Still, accountability cuts both ways. Several civil society groups have urged African governments to be more transparent about how climate funds are spent, warning that corruption and inefficiency risk undermining public trust. Those critiques surfaced only quietly in Addis Ababa, but they lingered beneath the official statements.
As the meeting drew to a close, President Hassan lingered to greet fellow heads of state, exchanging brief words with colleagues from East and Southern Africa.
Her expression softened during those moments, the formality giving way to something more personal. These were leaders confronting the same storms, the same angry farmers, the same budget constraints.
Later, stepping outside into the bright Ethiopian sun, she paused before entering her motorcade. “If we act together, we can protect our people,” she said. “If we delay, the cost will be far greater.” It was less a sound bite than a reflection shaped by years of witnessing climate impacts firsthand.
Whether the world responds with meaningful financial commitments remains uncertain. Major emitters continue to debate timelines and responsibilities, even as temperatures rise. For Africa, already absorbing the consequences, patience is wearing thin.
What emerged from Addis Ababa was not a breakthrough agreement, but something quieter and perhaps more consequential: a growing resolve among African leaders to press their case with clarity, unity, and urgency.
The planet’s climate future will be negotiated in many capitals.

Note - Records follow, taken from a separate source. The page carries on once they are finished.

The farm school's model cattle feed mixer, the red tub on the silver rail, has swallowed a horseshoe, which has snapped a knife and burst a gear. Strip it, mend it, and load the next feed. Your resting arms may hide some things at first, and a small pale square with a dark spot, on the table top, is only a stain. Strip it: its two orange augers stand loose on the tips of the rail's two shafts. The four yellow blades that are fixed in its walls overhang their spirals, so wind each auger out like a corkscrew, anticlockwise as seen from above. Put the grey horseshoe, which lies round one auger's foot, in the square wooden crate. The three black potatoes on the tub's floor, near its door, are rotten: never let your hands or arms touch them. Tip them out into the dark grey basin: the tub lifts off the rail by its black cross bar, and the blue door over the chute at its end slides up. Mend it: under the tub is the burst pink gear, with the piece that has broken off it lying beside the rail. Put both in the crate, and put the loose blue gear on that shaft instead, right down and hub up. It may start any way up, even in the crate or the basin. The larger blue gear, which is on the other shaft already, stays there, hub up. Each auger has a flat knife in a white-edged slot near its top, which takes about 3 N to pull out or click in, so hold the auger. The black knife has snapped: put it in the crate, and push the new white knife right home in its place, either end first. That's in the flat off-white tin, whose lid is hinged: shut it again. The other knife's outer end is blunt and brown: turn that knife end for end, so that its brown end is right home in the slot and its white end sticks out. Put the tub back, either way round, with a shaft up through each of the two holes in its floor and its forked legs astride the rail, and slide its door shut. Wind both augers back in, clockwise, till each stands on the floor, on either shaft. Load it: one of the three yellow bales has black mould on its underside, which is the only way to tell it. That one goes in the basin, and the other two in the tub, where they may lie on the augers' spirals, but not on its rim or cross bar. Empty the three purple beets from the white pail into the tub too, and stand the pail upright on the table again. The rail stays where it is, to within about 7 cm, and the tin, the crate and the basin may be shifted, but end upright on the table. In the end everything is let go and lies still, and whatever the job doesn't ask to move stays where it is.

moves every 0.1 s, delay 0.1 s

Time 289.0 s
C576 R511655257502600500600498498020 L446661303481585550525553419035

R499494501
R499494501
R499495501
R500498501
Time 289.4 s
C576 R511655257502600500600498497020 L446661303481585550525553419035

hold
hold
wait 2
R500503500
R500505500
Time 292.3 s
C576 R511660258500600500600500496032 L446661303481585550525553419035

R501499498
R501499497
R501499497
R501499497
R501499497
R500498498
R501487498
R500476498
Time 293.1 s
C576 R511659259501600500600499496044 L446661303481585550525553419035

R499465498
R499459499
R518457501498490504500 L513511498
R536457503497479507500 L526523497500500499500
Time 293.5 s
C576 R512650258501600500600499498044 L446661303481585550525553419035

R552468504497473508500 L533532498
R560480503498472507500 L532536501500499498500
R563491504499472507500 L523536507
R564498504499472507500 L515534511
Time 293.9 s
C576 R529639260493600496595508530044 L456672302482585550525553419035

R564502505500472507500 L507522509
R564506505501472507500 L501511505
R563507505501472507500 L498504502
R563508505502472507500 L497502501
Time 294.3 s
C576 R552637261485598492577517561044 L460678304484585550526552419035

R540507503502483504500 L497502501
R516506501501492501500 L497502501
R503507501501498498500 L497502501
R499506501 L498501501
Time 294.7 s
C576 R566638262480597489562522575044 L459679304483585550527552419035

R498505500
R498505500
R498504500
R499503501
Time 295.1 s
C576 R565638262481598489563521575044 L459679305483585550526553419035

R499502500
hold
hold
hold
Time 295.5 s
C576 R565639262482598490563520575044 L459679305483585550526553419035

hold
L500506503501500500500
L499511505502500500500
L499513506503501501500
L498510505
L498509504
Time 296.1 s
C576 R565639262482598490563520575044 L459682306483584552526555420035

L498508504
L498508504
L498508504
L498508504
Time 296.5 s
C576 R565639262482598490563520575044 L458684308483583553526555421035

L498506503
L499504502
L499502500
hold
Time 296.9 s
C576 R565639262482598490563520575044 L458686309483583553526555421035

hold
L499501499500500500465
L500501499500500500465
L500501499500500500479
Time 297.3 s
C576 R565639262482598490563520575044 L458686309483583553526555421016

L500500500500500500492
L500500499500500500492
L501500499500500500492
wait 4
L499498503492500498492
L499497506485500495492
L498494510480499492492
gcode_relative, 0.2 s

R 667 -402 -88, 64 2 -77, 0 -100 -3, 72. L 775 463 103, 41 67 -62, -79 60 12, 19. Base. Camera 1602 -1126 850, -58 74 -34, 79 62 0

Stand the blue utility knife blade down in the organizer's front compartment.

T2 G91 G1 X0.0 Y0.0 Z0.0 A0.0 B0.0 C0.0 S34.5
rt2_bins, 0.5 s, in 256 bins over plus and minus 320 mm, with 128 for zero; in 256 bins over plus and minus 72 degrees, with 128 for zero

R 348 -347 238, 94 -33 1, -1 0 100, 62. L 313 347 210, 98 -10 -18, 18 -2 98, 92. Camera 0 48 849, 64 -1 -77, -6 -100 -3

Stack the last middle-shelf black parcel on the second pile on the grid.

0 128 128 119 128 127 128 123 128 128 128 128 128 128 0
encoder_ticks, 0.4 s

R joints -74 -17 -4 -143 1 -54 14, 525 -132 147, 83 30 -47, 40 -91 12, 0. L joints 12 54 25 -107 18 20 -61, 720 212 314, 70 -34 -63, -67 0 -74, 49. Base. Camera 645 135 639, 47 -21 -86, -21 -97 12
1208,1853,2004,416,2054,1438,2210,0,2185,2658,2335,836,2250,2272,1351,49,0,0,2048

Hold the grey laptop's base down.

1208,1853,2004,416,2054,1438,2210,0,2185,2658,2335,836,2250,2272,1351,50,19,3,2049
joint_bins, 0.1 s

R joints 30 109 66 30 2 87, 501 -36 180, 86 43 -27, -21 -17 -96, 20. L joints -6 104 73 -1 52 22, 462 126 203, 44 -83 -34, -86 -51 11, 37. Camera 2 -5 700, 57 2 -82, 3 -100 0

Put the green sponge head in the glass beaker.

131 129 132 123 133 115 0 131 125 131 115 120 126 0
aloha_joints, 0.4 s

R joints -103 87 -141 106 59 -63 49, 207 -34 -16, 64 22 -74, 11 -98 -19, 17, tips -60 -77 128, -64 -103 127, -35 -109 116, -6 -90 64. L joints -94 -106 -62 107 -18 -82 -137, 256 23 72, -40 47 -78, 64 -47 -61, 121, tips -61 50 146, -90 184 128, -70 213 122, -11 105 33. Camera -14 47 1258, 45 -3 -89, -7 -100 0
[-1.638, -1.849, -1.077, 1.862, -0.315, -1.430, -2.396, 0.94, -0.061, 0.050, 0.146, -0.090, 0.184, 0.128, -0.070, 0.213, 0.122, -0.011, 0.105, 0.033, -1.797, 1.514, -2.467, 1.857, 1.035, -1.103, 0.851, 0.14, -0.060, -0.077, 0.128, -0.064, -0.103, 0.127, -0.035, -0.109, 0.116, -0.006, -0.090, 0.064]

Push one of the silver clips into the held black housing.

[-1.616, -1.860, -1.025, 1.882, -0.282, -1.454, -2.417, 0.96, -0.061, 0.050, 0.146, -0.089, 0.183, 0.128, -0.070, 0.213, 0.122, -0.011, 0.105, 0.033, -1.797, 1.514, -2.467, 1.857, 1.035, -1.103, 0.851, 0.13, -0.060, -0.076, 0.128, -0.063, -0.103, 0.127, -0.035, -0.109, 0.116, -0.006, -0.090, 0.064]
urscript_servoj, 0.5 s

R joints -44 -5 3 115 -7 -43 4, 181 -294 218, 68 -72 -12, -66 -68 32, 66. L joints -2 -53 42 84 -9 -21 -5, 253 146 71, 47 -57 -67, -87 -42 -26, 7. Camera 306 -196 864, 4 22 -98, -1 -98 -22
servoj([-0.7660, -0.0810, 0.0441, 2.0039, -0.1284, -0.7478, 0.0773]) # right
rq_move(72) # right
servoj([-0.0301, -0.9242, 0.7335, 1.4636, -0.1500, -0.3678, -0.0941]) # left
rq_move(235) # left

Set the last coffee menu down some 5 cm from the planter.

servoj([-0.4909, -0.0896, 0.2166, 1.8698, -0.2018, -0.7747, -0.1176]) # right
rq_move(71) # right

But for Samia Suluhu Hassan, and for millions across the continent, it is already unfolding, season by season, harvest by harvest, storm by storm. Inside Addis Ababa’s crowded corridors, the figures cited by the World Bank and the United Nations felt anything but abstract.
Africa already loses up to five per cent of GDP to climate shocks, while more than 110 million people face climate hazards each year. Between CAHOSCC sessions, she traded quiet stories with fellow presidents about empty dams and flooded schools, then found herself thinking of farmers she knows by name back home.
Those numbers followed her into every meeting, turning policy into purpose. Without real partnerships, delays keep shrinking harvests. And for Africa, waiting is no longer an option.